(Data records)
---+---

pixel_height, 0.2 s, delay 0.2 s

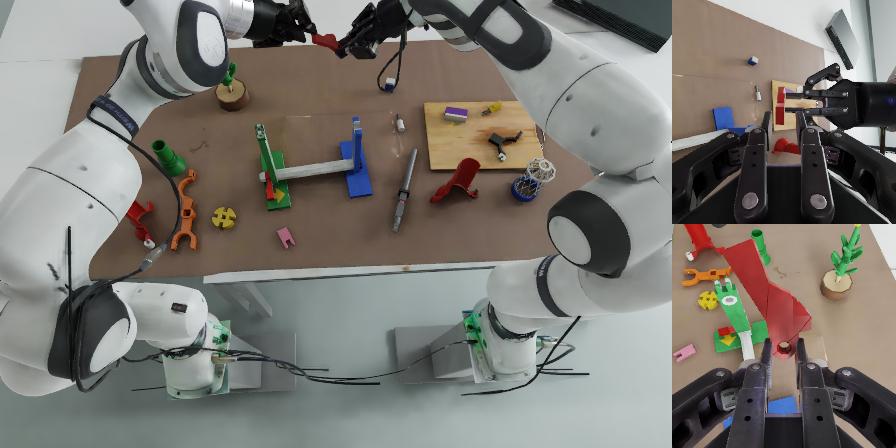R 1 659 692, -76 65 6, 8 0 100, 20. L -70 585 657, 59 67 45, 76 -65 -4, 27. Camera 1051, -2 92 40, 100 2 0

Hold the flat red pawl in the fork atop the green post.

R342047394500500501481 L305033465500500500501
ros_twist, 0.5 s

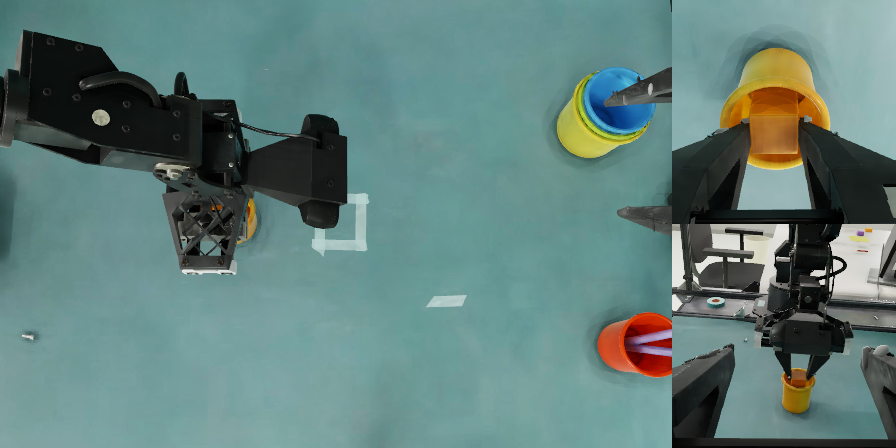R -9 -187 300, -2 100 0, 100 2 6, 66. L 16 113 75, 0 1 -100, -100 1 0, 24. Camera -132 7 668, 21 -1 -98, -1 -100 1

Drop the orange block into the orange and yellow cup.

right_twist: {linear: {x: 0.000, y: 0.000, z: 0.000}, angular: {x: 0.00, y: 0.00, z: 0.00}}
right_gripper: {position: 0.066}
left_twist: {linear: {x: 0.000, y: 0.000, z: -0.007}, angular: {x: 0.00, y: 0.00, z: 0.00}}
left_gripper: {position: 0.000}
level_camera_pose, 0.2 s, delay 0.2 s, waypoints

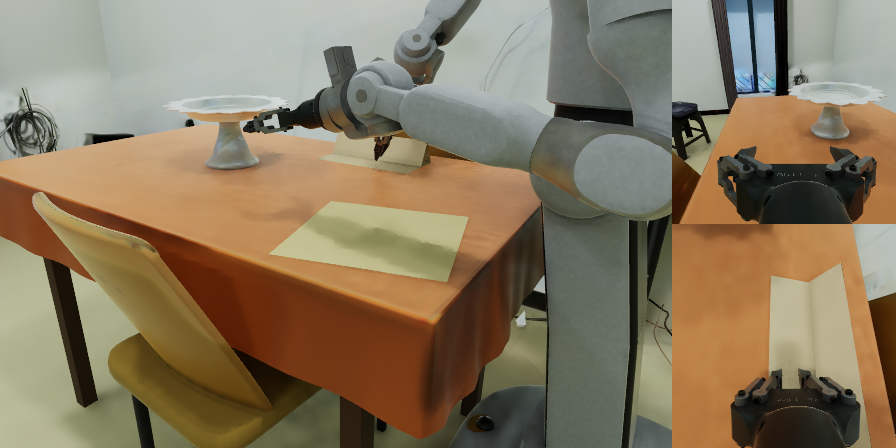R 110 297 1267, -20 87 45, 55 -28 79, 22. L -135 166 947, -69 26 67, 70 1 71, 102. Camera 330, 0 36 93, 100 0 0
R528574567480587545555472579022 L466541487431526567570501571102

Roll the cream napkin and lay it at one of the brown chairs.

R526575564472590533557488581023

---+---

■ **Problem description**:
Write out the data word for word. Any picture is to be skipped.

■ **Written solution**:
pixel_height, 0.2 s, delay 0.2 s

R 1 659 692, -76 65 6, 8 0 100, 20. L -70 585 657, 59 67 45, 76 -65 -4, 27. Camera 1051, -2 92 40, 100 2 0

Hold the flat red pawl in the fork atop the green post.

R342047394500500501481 L305033465500500500501
ros_twist, 0.5 s

R -9 -187 300, -2 100 0, 100 2 6, 66. L 16 113 75, 0 1 -100, -100 1 0, 24. Camera -132 7 668, 21 -1 -98, -1 -100 1

Drop the orange block into the orange and yellow cup.

right_twist: {linear: {x: 0.000, y: 0.000, z: 0.000}, angular: {x: 0.00, y: 0.00, z: 0.00}}
right_gripper: {position: 0.066}
left_twist: {linear: {x: 0.000, y: 0.000, z: -0.007}, angular: {x: 0.00, y: 0.00, z: 0.00}}
left_gripper: {position: 0.000}
level_camera_pose, 0.2 s, delay 0.2 s, waypoints

R 110 297 1267, -20 87 45, 55 -28 79, 22. L -135 166 947, -69 26 67, 70 1 71, 102. Camera 330, 0 36 93, 100 0 0
R528574567480587545555472579022 L466541487431526567570501571102

Roll the cream napkin and lay it at one of the brown chairs.

R526575564472590533557488581023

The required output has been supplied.